Integration and imputation of GBS-derived and DArTseq-derived SNP markers in assessing genetic diversity of bread wheat genotypes

Overview

This study integrated single nucleotide polymorphism (SNP) markers derived from two distinct genotyping platforms—Genotyping-by-Sequencing (GBS) and Diversity Array Technology sequencing (DArTseq)—to comprehensively assess genetic diversity within Iranian bread wheat germplasm. The research addressed the technical challenge of unifying molecular marker datasets from heterogeneous genotyping sources through imputation methodology, enabling consolidated analysis of 357 wheat accessions with complementary marker information.

Methods and approach

The analysis employed sequential imputation of missing genotypic data to integrate GBS-derived and DArTseq-derived SNP markers. Initial imputation of missing data for 357 Iranian bread wheat accessions genotyped via GBS substantially increased the number of usable SNP markers from the GBS platform. Subsequent imputation utilized a reference panel of 90 accessions genotyped with DArTseq technology to impute markers for remaining genotypes. The consolidated dataset comprised 46,876 GBS-derived SNP markers and 3,417 DArTseq-derived SNP markers of high quality. Genetic diversity was assessed through cluster analysis, and selection signatures were detected via fixation index (Fst) calculations to identify genomic regions exhibiting elevated differentiation between populations. Functional annotation of candidate regions under selection examined gene ontology enrichment.

Results

The integrated marker dataset effectively distinguished cultivars from landraces and stratified the 357 genotypes into three discrete cluster groups. High complementarity between the two marker systems was demonstrated through concordant patterns of diversity assessment. Fst-based analysis identified genomic regions exhibiting signatures of natural and artificial selection.
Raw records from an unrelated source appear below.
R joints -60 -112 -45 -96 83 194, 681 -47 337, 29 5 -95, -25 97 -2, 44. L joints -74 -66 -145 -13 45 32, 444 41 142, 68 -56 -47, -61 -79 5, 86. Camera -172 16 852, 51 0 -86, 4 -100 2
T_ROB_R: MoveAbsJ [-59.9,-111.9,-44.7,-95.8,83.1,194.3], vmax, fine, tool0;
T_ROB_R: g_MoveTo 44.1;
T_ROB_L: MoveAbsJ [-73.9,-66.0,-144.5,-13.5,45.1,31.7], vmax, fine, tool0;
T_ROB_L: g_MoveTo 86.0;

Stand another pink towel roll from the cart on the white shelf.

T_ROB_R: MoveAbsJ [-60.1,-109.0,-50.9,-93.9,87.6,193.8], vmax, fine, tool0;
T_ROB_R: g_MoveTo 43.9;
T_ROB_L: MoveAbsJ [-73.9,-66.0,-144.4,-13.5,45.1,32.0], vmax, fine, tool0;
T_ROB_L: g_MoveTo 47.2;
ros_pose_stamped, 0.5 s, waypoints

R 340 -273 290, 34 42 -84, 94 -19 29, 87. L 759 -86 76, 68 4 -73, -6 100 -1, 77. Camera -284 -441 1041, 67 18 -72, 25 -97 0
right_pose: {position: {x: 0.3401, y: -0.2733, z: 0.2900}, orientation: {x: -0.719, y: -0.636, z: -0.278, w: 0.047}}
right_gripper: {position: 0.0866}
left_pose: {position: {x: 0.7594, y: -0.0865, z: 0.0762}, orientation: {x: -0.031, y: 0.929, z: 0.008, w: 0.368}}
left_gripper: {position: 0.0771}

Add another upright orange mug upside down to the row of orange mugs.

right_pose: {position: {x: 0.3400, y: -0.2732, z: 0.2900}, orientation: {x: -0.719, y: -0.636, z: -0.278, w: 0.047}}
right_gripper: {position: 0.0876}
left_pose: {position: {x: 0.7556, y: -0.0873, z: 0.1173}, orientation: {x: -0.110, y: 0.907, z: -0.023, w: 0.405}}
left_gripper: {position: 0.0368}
Genes located within these selection signature regions were predominantly involved in DNA transcriptional regulation, cell wall organization, protein phosphorylation, and biotic stress defense mechanisms—pathways particularly relevant to population differentiation under environmental pressure. In contrast, genes associated with DArTseq-derived SNP markers demonstrated enrichment in broader functional categories including transcriptional regulation and cell structural processes, suggesting potentially lower directional selection sensitivity for this platform. Despite this differential functional profile, DArTseq-derived markers identified distinct selection signatures, demonstrating their complementary contribution to genomic analysis.

Implications

The methodological framework developed here provides a general approach for integrating multi-platform SNP marker datasets through imputation, addressing a substantial technical barrier in comparative genomic studies where samples have been genotyped through heterogeneous platforms. The resulting consolidated dataset represents a foundational genomic resource for downstream applications in wheat germplasm analysis, including genome-wide association studies and genomic prediction of agronomic traits relevant to breeding objectives. The differential functional enrichment patterns observed between GBS and DArTseq selection signatures indicate platform-specific sensitivity to different categories of selection pressure, suggesting that concurrent deployment of complementary genotyping platforms may enhance detection of selection signatures operating across variable genomic contexts.